A system of return lines 110 allows excess fuel from fuel filter 104, high-pressure pump 106 or metering unit 113, injector 109, and rail 108 to return to fuel tank 101. A pressure control valve (PCV) 112 is connected between rail 108 and return line 110 which is able to adjust the high pressure prevailing in rail 108 to a constant value by changing the quantity of fuel flowing from rail 108 into return line 110.

The entire common rail injection system 100 is controlled by a control unit 111 which is connected via electrical lines 128 to prefeed pump 103, high-pressure pump 106, metering unit 113, injector 109, a pressure sensor 134 on rail 108, pressure control valve 112, and temperature sensors 132, 122 at internal combustion engine 116 or at fuel supply line 105. The control unit is connected via a bus system 136 to further control units (not shown), via which the control unit is able to access further data such as the ambient temperature, the travel speed, or the engine rotational speed.

FIG. 2 illustrates one preferred specific embodiment of a method according to the present invention, with reference to a diagram 200. Diagram 200 shows the sequence of a method according to the present invention, with reference to a state machine.

State 201 denotes the waiting for a steady-state rail pressure. It is advantageous for the sequence of the method if the rail pressure is essentially in a steady state. An absolute steady-state operation, for example of the rotational speed or the injection quantity of the engine, is not necessary in practice, since the pressure control valve is closed at the start of the method, and the MU controller may be operated independently of same. It is sufficient to monitor the maintenance of an allowable pressure window±Δp for a given time period±Δt. If this condition is met, the system proceeds along (1) to a state 202.

State 202 denotes the application of a modulation. A modulation, which advantageously is periodic, is applied to the control current of the pressure control valve. If, after application of the modulation, the rail pressure still meets the stability conditions according to state 201, a change is made to a state 203 along (2). Otherwise, a transition is made to a state 206 along (0).

State 203 denotes the reduction of the mean control current at the pressure control valve. The setpoint value of the mean control current is reduced, which may be carried out in discrete increments, for example, which may ultimately specify the measuring resolution for the closing current. If the PCV current controller has resumed a stable steady state after the reduction and the conditions according to state 201 are still met, the transition is made along (3) to a state 204. Otherwise, a transition is made to state 206 along (0).

State 204 describes the monitoring of the rail pressure signal. In this state the rail pressure signal is detected with sufficiently high resolution. The rail pressure signal may be evaluated by shifting the detected rail pressure signal into the phase of the modulation signal (or another reference signal having the same frequency) and then multiplying by same.
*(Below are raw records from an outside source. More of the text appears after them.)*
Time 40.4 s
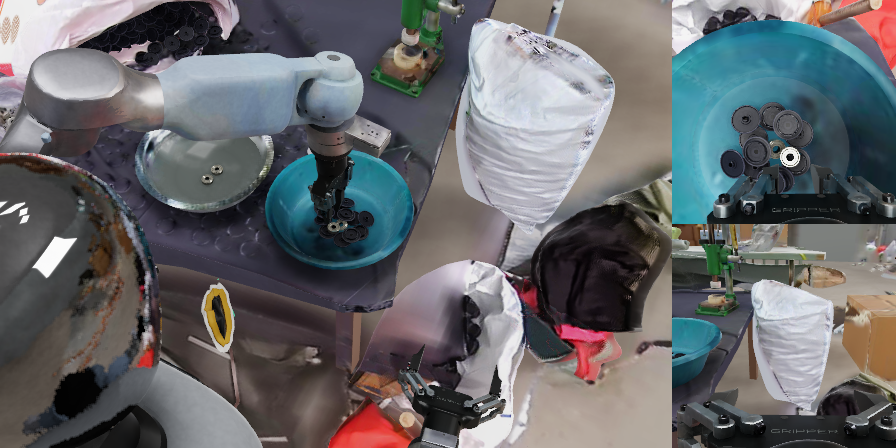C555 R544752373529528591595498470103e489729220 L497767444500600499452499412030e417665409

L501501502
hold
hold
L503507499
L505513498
The result no longer shows a change in the algebraic sign, thus allowing a sliding mean value, for example over multiple periods, to be formed. If this mean value exceeds a predefined threshold value, it is recognized that the pressure control valve is open, and the transition is made to a state 205 along (4). If the threshold value is not exceeded, a return is made to state 203 along (3*), thus further reducing the mean control current. If one of the stability criteria according to state 201 is not met during the monitoring of the rail pressure signal in state 204, a transition is made along (0) to state 206. This frequency- and phase-sensitive detection of the modulation in the rail pressure signal contributes significantly to increasing the sensitivity of the method compared to conventional filters, such as band pass filters, for example.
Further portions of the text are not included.